Land fund of arid-steppe Kulunda
Land category Area
thou. ha %
Total area 1827.9 100
Lands of agricultural use (I) 1285.0 72.6
Settlement lands (II) 21.0 1.1
Industrial lands (III) 10.3 0.6
Lands of specially protected territories and objects (IV) 0.01 -
Forest lands (V) 409.6 22.4
Water fund lands (VI) 32.1 1.8
Reserve lands (VII) 27.9 1.5
The land fund structure in the administrative districts of the arid-steppe Kulunda (Table 2) also indicates the predominance of agricultural land in all regions, which are practically everywhere subject to degradation processes.
Table 2.
Land fund by municipal districts, thousand hectares/%
Land category Municipal districts*
1 2 3 4 5 6 7
Total area 143.2/ 100 208.3/ 100 178.2/ 100 198.0/ 100 304.3/ 100 311.4/ 100 484.5/ 100
I** 137.6/ 96.2 177.2/ 85.1 171.2/ 96.1 180.3/ 91.3 230.0/ 75.5 159.9/ 51.3 228.5/ 47.5
II 1.9/1.3 1.8/0.9 1.3/0.7 2.3/1.2 2.8/0.9 5.0/1.6 5.9/1.2
III 0.3/0.2 2.1/1.0 1.1/0.6 2.2/1.1 2.2/0.7 1.8/0.6 0.6/0.1
IV - - - - 0.005/- 0.005/- -
V 2.7/1.9 1.9/0.9 0.6/0.3 1.0/0.5 49.0/16.1 126.6/40.6 227.8/47.0
VI - 10.7/5.1 1.4/0.8 4.5/2.3 8.4/2.8 7.1/2.3 -
VII - 5.9/2.8 0.3/0.2 2.5/1.3 0.2/0.01 0.6/0.2 18.2/ 3.8
Note: *) 1-7 - German National District, Slavgorodsky, Tabunsky, Kulundinsky, Kly-uchevsky, Mikhaylovsky, and Uglovsky districts; **) I-VII - land category; see Table 1.
We assessed the current structural and functional organization of agroecosys-tems to stabilize agricultural landscapes and increase their stability (productivity). The analysis is based on the quality of agricultural land within the research territory.
Agricultural lands predominate in the structure of agricultural landscapes. Therefore, arable land amounts to 71% of agricultural land, the share of pas-
tures - 20%, fallow lands, and hayfields - 8.5%, and about 0.05% is occupied by perennial plantations.
We analyzed the structure of the agricultural lands of the research object in the municipal areas of the arid-steppe Kulunda and concluded that their area in the agricultural landscape increases as the research territory moves from north to south. In the same direction, there is a decrease in the share of agricultural land and arable land.
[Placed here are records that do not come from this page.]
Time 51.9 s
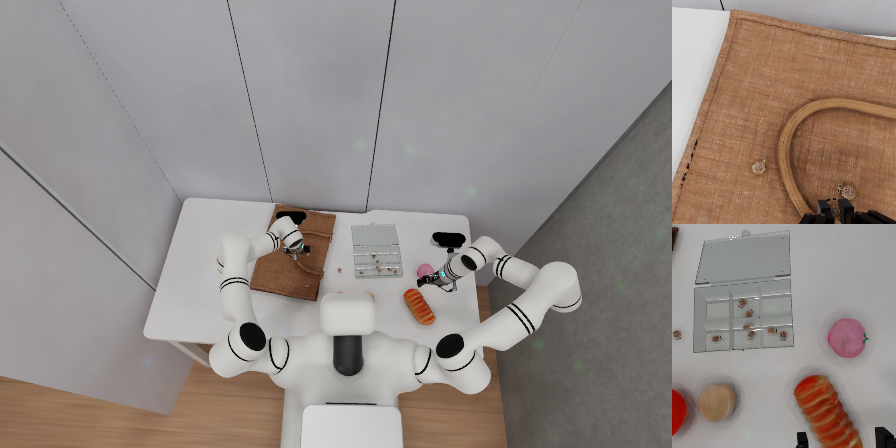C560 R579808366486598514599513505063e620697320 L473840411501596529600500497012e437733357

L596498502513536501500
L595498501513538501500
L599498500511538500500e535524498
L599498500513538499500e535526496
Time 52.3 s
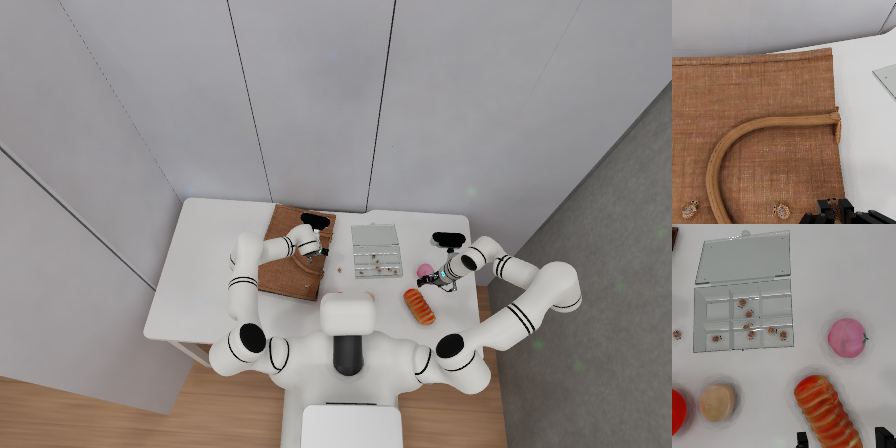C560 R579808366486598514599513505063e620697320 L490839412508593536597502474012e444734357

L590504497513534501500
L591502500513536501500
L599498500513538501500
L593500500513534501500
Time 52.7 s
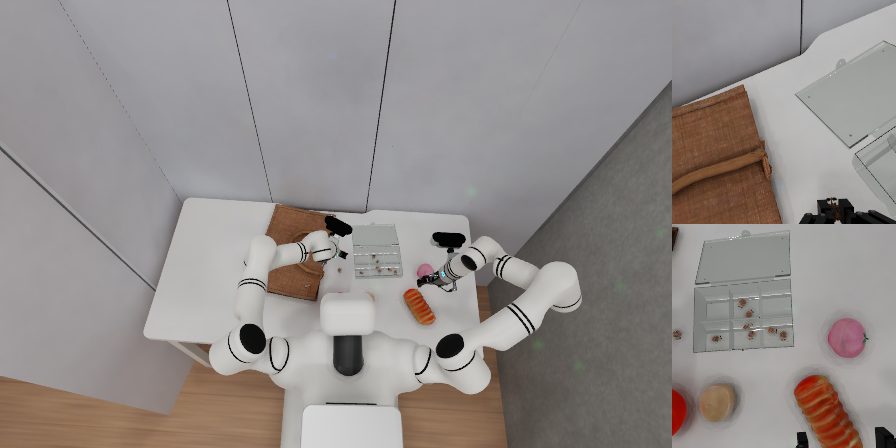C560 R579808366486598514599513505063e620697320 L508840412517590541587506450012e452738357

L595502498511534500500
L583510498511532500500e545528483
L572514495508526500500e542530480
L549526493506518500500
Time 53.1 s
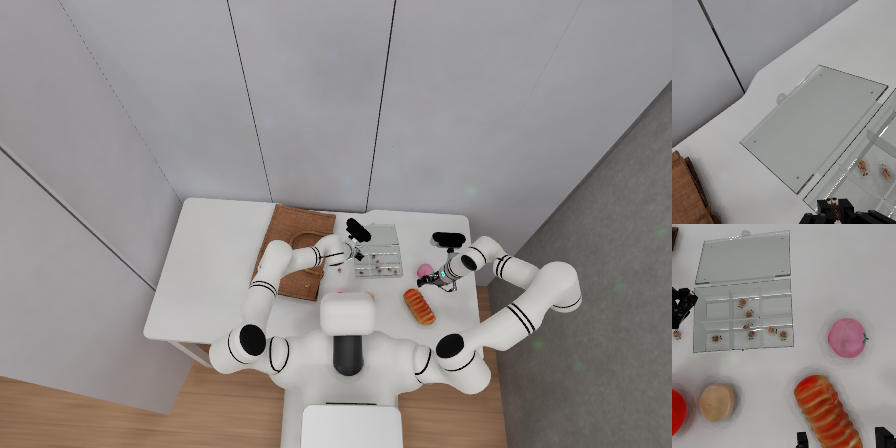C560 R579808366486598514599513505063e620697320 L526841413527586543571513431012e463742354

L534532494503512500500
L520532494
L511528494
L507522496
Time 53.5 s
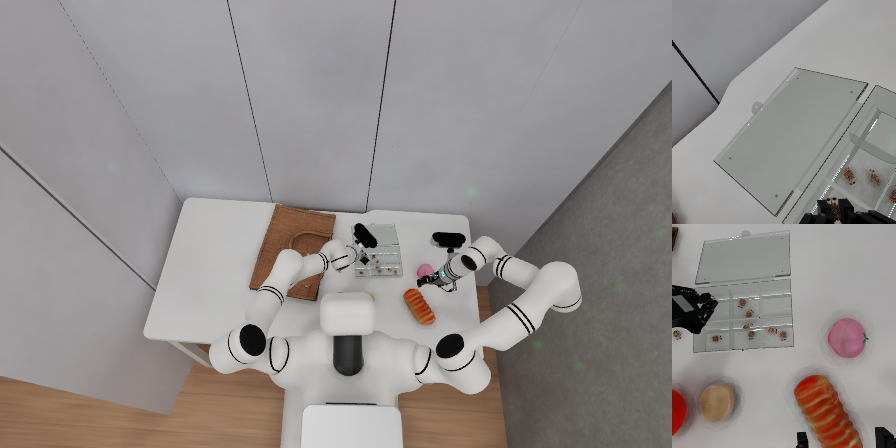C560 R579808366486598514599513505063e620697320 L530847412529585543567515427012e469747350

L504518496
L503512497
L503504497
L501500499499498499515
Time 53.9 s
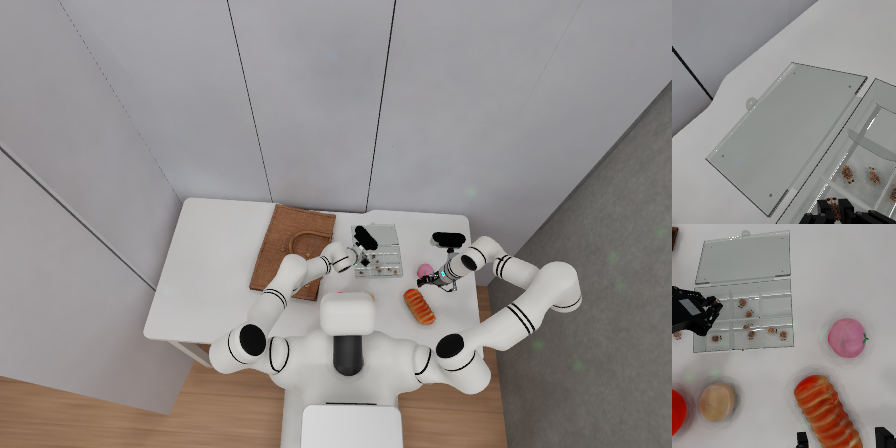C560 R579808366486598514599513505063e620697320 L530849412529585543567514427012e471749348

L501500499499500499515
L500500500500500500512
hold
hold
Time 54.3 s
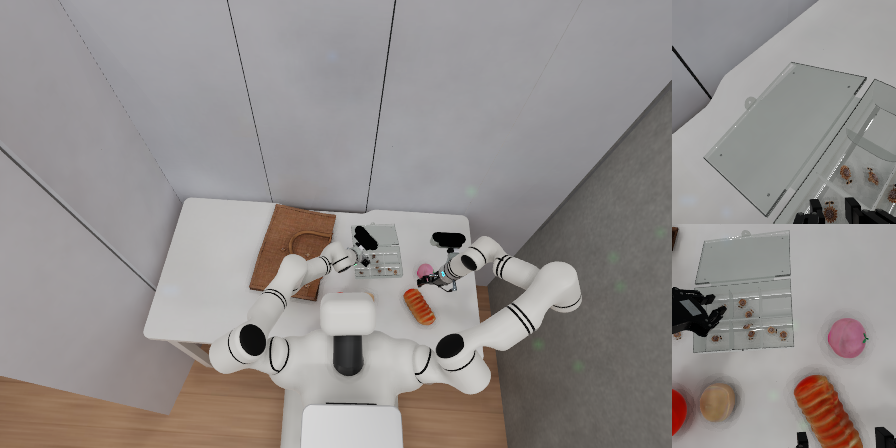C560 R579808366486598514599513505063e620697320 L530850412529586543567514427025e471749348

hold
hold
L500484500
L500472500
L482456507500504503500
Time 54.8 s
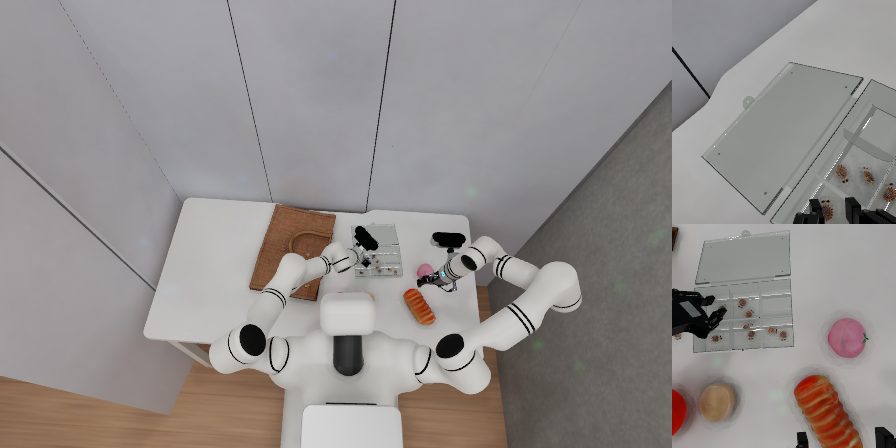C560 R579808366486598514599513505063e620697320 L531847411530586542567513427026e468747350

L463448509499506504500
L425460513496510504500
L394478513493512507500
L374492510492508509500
The share of fodder land, land under trees and shrubs, protective forests, and swamps, on the contrary, is increasing.
As for agricultural land, we divided the municipal districts of the arid-steppe Kulunda into classes according to the degree of agricultural reclamation (see Table 3).
Table 3.
Classes of municipal districts according to the degree of agricultural reclamation
Class Degree of reclamation Agricultural land in relation to the area of the district, %
I Very slightly reclaimed <40
II Slightly reclaimed 40-55
III Moderately reclaimed 55-70
IV Highly reclaimed 70-85
V Very highly reclaimed >85
Fig. 1. Map of soil blowing of arable land
According to the classification, Mikhailovsky and Uglovsky districts are "slightly reclaimed," Klyuchevsky is considered a "highly reclaimed" area, German National District, Slavgorodsky, Tabunsky, and Kulundinsky districts are "very highly reclaimed" territories.
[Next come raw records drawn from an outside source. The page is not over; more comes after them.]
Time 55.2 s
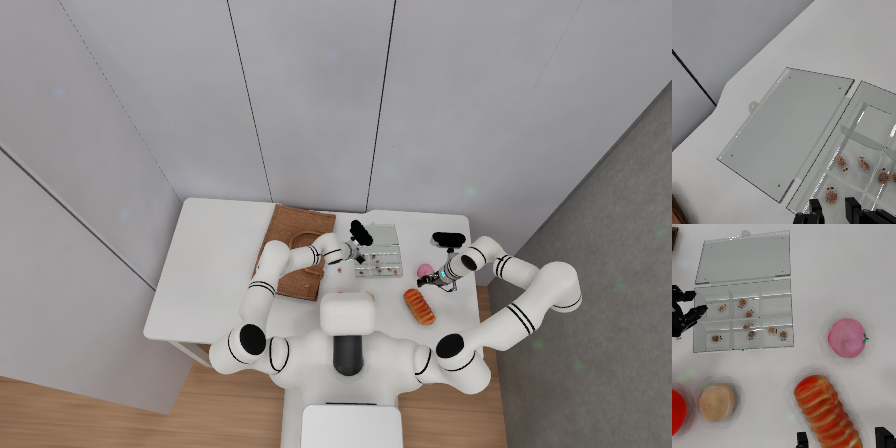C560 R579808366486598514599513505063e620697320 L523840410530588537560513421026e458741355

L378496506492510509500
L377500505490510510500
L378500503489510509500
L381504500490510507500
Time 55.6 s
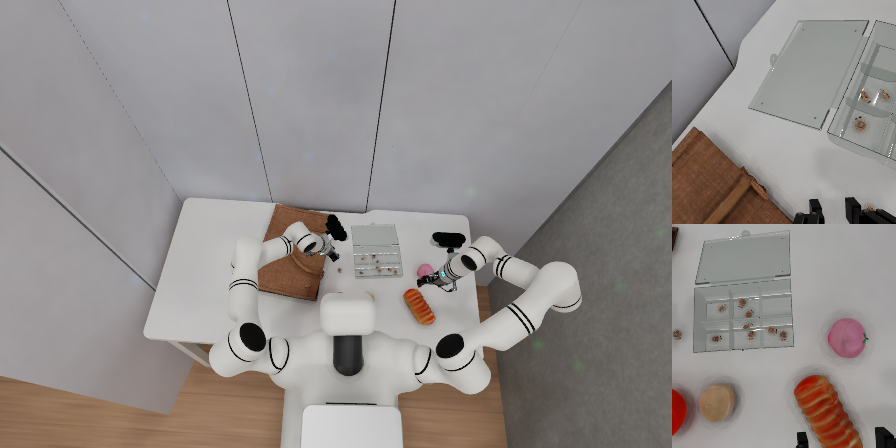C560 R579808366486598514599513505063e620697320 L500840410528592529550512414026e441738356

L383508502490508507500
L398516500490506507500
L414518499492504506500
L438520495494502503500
Arid-steppe Kulunda is a flat plain with slopes not exceeding 0.5°. There is almost no erosion there, and erosion threatening lands is only 1.2% of the agricultural land area. The same cannot be said for the other process - soil blowing (Fig. 1). The reasons for the high blowing hazard are (1) the light particle size distribution, (2) low precipitation in late spring and early summer, (3) wind speed of more than 15 m/s, and (4) predominance of arable land in the structure of the land. The blown agricultural land area covers more than 1 million hectares or almost 90% of the research territory (Table 4).
Table 4.
Quality of agricultural lands, thousands hectares
Quality Agricultural lands
total including
arable hayfields pastures
Total area 1227.3 866.5 50.3 247.3
Erosion-threatening, total of these: 1093.5 862.0 40.6 152.2
Eroded, total 1070.0 843.4 40.6 148.5
Slightly-eroded 943.5 767.4 28.6 115.8
Medium-eroded 121.4 76.5 10.1 30.1
Severely-eroded 5.1 2.0 1.4 1.7
Based on the classification of soils according to environmental stress [3], slightly-eroded soils belong to the "moderate risk" zone, medium-eroded soils - to the "high risk" zone, and severely-eroded soils - to the "moderate crisis" zone. Next, we calculated the weighted average score of the environmental stress of the territories of municipal districts, where we considered the relative contribution to the structure of arable land soils of different erosion degrees. Non-eroded soils and a score of 0 corresponded to the "norm"; scores 1, 2, and 3, respectively - slightly-eroded, medium-eroded, and severely-eroded soils. In the districts, the weighted average score of environmental stress fluctuates in the range of 1.02-1.30, which corresponds to the state of the "moderate risk" zone. In the areas with a lower anthropogenic load on land, the score varies from 1.02 to 1.09, and the agro-ecological state of the land is more stable compared to other lands, whereas in the Kulunda district, the score of environmental stress was 1.25, and in the German national district - 1.3.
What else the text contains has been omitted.